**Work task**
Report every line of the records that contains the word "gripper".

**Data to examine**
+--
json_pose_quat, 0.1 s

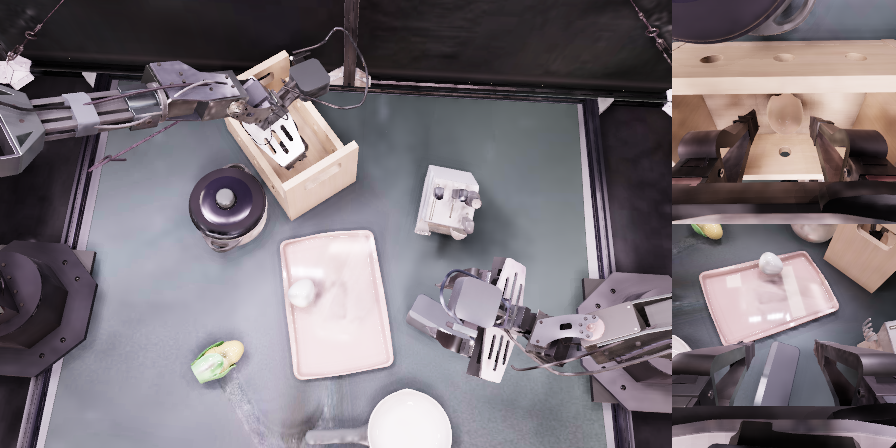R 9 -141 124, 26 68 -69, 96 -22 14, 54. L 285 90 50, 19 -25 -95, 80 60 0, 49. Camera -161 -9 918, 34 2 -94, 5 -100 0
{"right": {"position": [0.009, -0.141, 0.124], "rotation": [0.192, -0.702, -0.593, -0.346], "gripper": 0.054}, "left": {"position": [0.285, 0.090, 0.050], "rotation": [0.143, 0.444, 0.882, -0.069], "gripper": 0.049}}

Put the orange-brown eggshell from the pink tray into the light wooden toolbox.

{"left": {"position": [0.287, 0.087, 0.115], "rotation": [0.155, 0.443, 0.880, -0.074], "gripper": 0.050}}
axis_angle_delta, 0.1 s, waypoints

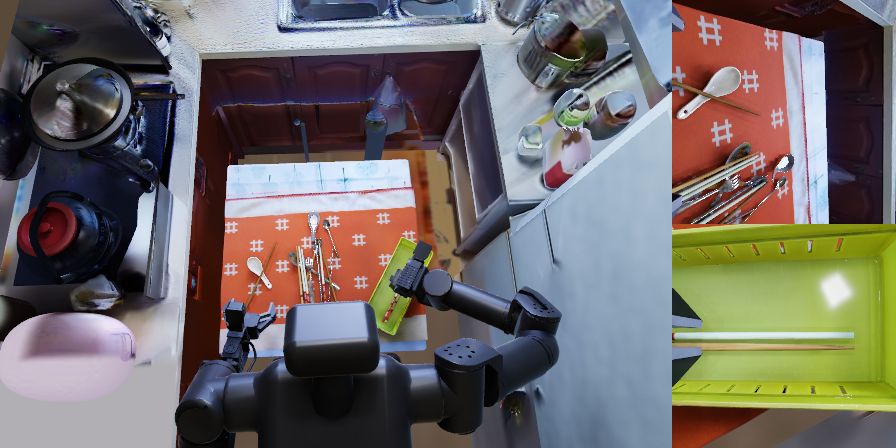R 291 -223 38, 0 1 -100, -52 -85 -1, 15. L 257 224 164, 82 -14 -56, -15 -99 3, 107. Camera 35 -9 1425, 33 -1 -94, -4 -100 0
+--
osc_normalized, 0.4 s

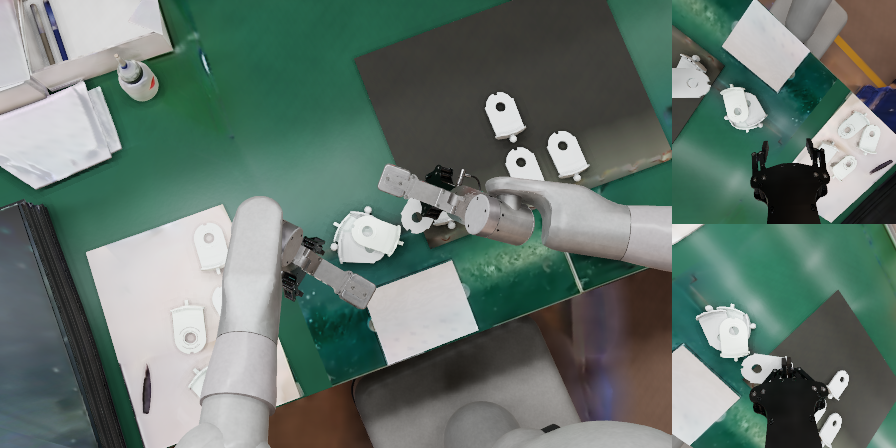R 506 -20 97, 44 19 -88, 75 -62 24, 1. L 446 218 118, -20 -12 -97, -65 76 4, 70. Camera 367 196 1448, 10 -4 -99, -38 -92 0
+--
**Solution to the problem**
{"right": {"position": [0.009, -0.141, 0.124], "rotation": [0.192, -0.702, -0.593, -0.346], "gripper": 0.054}, "left": {"position": [0.285, 0.090, 0.050], "rotation": [0.143, 0.444, 0.882, -0.069], "gripper": 0.049}}
{"left": {"position": [0.287, 0.087, 0.115], "rotation": [0.155, 0.443, 0.880, -0.074], "gripper": 0.050}}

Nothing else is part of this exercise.